El-Watan avec AFP - 9.01.2012
Le recours à la violence en 2011 pour réprimer la contestation dans les pays arabes risque de rester de mise en 2012, certains régimes étant déterminés à rester au pouvoir coûte que coûte, a prévenu Amnesty international dans un rapport publié lundi.
"Les mouvements de protestation dans la région, menés dans de nombreux cas par des jeunes, les femmes y tenant un rôle central, ont montré une résistance étonnante face à une répression parfois stupéfiante", a indiqué Philip Luther, directeur par intérim d'Amnesty pour le Moyen-Orient et l'Afrique du Nord.
"Mais la persistance de certains États à vouloir tenter d'offrir des changements cosmétiques (...) ou de tout simplement brutaliser leur population pour la soumettre prouve que pour beaucoup de gouvernements, la survie du régime reste leur objectif", a-t-il ajouté.
Les révoltes qui ont éclaté en 2011 dans le monde arabe après le suicide d'un jeune vendeur de légumes tunisien ont conduit à la chute du président tunisien Zine el-Abidine Ben Ali, égyptien Hosni Moubarak et libyen Mouammar Kadhafi.
La vague de contestation a également touché la Syrie, en proie à une révolte contre le régime de Bachar al-Assad depuis mars, et a conduit au départ prochain du président yéménite Ali Abdallah Saleh.
Mais dans son rapport de 80 pages, Amnesty dénonce aussi les violations des droits de l'Homme commises en Égypte par le pouvoir militaire en place pour assurer l'intérim depuis le départ de M. Moubarak, estimant qu'elles sont pires par certains aspects que sous le régime de l'ex-président et mettant en garde contre des restrictions à la liberté d'expression. "L'armée et les forces de sécurité ont réprimé violemment des manifestations, faisant au moins 84 morts entre octobre et décembre 2011. La torture en détention s'est poursuivie, et le nombre de civils traduits devant la justice militaire a été plus élevé en un an qu'en 30 ans de régime Moubarak", affirme Amnesty.
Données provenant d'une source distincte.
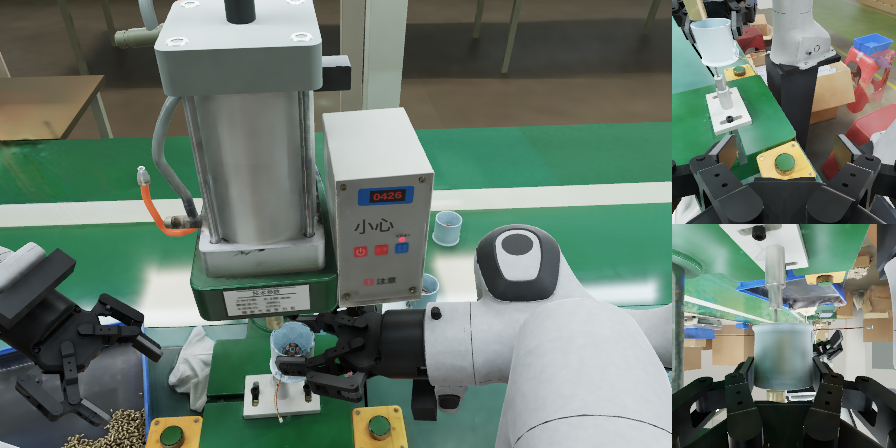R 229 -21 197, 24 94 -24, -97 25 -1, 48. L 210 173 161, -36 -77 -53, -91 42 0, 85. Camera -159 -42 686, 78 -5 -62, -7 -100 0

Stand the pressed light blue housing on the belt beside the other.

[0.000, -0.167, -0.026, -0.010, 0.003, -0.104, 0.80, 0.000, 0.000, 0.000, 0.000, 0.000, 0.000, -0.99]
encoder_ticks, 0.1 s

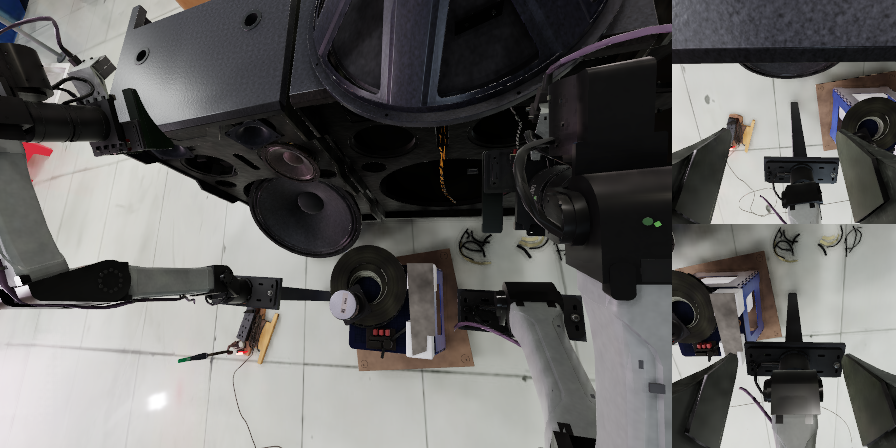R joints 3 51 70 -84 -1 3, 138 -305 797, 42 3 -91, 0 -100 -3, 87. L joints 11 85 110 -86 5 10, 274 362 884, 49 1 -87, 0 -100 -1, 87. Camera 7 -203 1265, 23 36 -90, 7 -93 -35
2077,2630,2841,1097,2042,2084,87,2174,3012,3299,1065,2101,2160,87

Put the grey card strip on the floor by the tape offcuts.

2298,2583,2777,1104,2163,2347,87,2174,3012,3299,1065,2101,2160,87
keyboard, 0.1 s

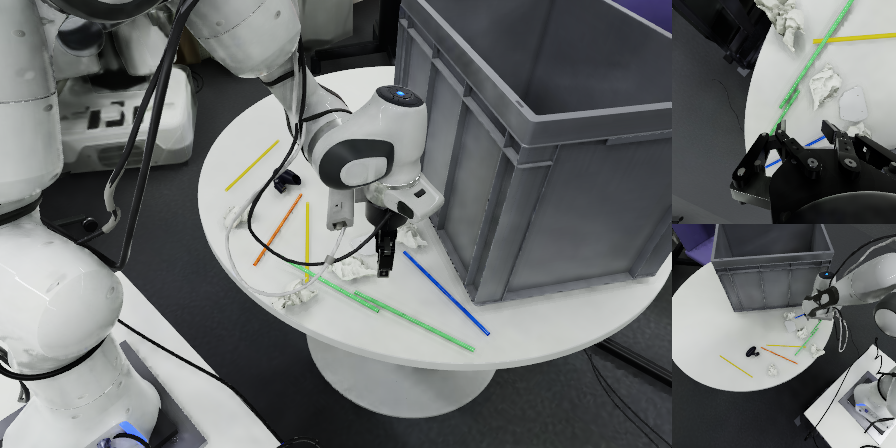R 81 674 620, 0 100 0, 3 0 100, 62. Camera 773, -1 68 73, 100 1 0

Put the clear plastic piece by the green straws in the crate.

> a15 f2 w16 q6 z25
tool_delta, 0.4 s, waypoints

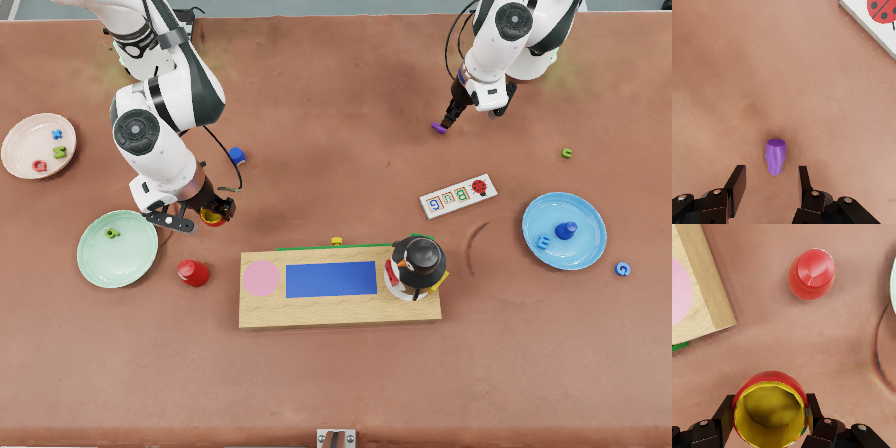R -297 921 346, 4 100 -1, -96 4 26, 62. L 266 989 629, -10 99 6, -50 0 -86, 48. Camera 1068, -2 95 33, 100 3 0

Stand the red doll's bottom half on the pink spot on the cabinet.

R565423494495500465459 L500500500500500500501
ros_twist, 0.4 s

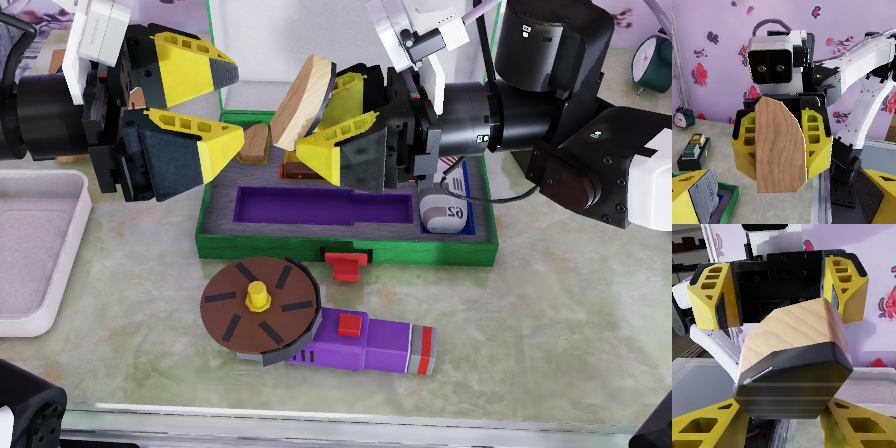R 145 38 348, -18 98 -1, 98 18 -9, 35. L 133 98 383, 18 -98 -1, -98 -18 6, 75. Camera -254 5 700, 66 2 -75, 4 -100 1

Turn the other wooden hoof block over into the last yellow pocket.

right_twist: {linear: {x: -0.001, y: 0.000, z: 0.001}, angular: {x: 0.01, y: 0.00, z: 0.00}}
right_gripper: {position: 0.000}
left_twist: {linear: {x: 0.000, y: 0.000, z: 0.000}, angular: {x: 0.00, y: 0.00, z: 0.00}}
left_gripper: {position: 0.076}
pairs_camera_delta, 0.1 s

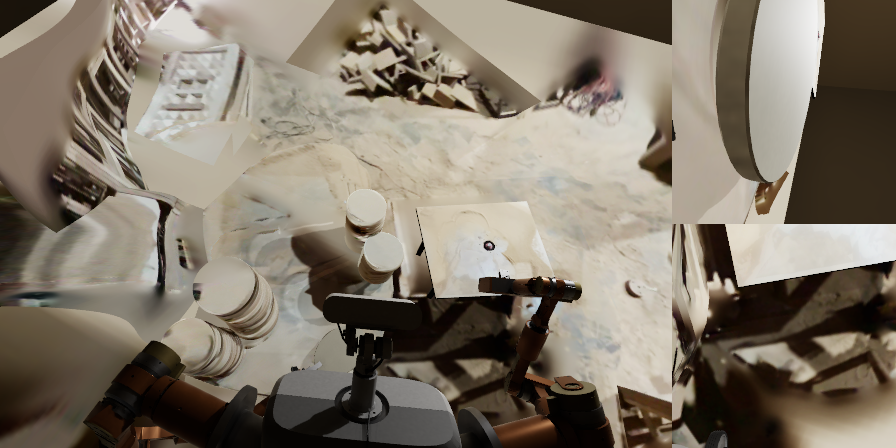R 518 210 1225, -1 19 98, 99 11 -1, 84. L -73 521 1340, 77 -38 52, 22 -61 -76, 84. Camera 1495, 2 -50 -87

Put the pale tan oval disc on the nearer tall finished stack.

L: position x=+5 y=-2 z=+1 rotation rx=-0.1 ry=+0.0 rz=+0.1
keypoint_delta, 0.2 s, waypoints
Le rapport critique également les autorités par intérim en Libye pour le manque de contrôle exercé sur les brigades armées qui ont participé à la chute de Kadhafi ou pour l'absence de procès de quelque 7.000 personnes détenues dans des centres de fortune tenus par des brigades. L'organisation basée à Londres a par ailleurs souligné l'attitude d'autres gouvernements de la région, nomment en Syrie, qui restent "fermement déterminés" à s'accrocher au pouvoir, "parfois quel qu'en soit le prix en vies humaines et en dignité".
Amnesty a accusé l'armée et les services de renseignement syriens de commettre "des meurtres et des tortures s'apparentant à des crimes contre l'humanité, dans une vaine tentative de terrifier les protestataires et opposants (pour les réduire) au silence et à la soumission".
Selon l'organisation, à la fin 2011, il a été fait état de plus de 200 cas de personnes mortes en garde à vue, un chiffre 40 fois supérieur à la moyenne annuelle des dernières années dans ce pays.
Mais pour Philip Luther, "ce qui a été frappant (dans le Proche-Orient) l'année dernière c'est que --hormis quelques exceptions-- les changements ont eu lieu largement grâce aux efforts des habitants de ces pays qui sont descendus dans la rue".
"Le refus de gens ordinaires d'être privés de leur lutte pour la dignité et la justice est le point qui donne de l'espoir pour 2012", a-t-il ajouté.